Good protection, interesting climbing, quality rock, cool position, and unique location make "Pfizer" a great climb for those seeking some adventure down the middle fork.  The route dries out pretty quickly but give it a few days after sustained rainfall (this is mostly just so the very bottom and the p2 crux can dry out).

I would categorize the route as "punchy".  That is to say, while never dangerous, the leader should feel comfortable with a bit more space between bolts at times (think Darrington or Smith Rock).  When the climbing is its hardest there are a lot of bolts.  When the climbing is more moderate things are a little more spaced out.  This is largely because hand drilling was done during development.  This might not be the best route to be pushing into the 5.10s on.

Pitch Breakdown

Pitch 1 (~30m) 5.10a - bolts and gear

Off the ledge, climb up through the first two bolts (5.10), step right and continue up the (easier)  cracks placing gear until standing atop a small ledge.  Commit to a high foot (b) and enjoy climbing positive side-pull/laybacks (more bolts) culminating in a step to the right.   Commit to some additional low angle moves to a crimp (b) and then step back left and up to the anchor atop a good ledge.

Pitch 2 (~20m) 5.10b/c - bolts

From the anchor climb up through lower angle 5.9 face/slab.  The climbing eases off to some nice jugs which are followed trending right.  Take care to use slings on the bolts here to reduce drag.  The jugs end below a small shallow bulge, smear your way up below the bulge, step left to a weakness, pull the bulge to gain some good holds.  Traverse back right on some crimps and smeary feet to enjoy the cool wavy granite (straight up) which increases in difficulty until a crux is found just below a more prominent roof with a bush in it.   Pull through the crux to gain good holds under the roof and traverse back left to an anchor.
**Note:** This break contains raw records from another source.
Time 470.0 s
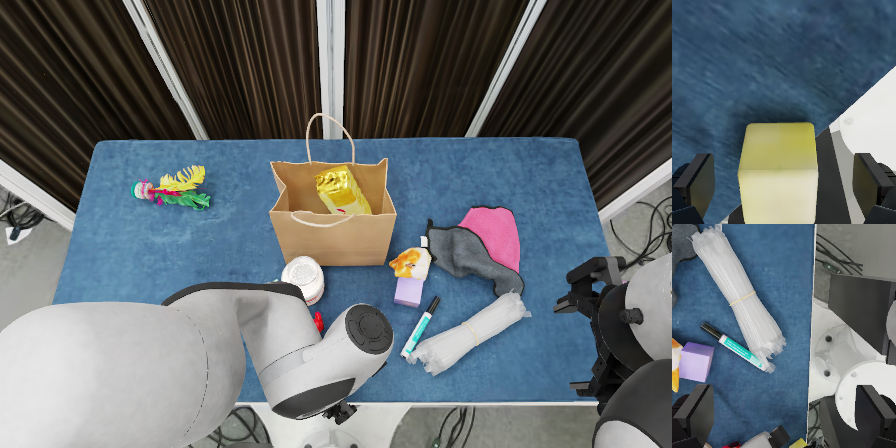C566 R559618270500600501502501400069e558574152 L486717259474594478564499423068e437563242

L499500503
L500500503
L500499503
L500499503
Pitch 3 (~15m) 5.9 - bolts

From the anchor, continue left (b) then step back right through a weakness in the roof (b) and continue up past a chalkstone and into a biggish corner.   Climb up the corner a bit the reach out around the right side to more bolts, pull around and smear/layback your way to the next anchor.

Pitch 4 (~35m) 5.5 - bolts

Continue straight up from the anchor on easy low angle rock to a weakness in the wall above.  Clip a bolt and step left.  Continue up and you will see a low angle grassy ramp on the right - trend LEFT instead, climbing clean easy rock (b) then heading straight up to a tree with a sling and quicklink.  On the first ascent this pitch was link with p3.

Descent

Top out, then continue through the woods climbers left a short distance until the Stegasaurus Butte trail is found.  Follow this trail back to the parking.  Alternatively, you could rappel the route with a 70m rope but this might not be recommended given the nature of the base approach.

Location Suggest change

While the climbing is pretty straight forward (as well as the descent), getting to the base of the route may be challenging for those not used to off trail travel.  The approach isn't *long* there just isn't really a trail once you've left the Rainy Lake Trail.   Crossing the creek in the right place is key and I will add a map and some gps coordinates to my description to help.

Start at the Middle Fork Trailhead, cross the bridge and head right, down the Pratt Connector Trail.  After a second bridge is crossed hang a left on to the Rainy Lake trail, follow this for 0.53 miles, eventually leaving the trail to the left (off trail) to cross Rainy Creek on a big log at coord (47.539152, -121.532669).  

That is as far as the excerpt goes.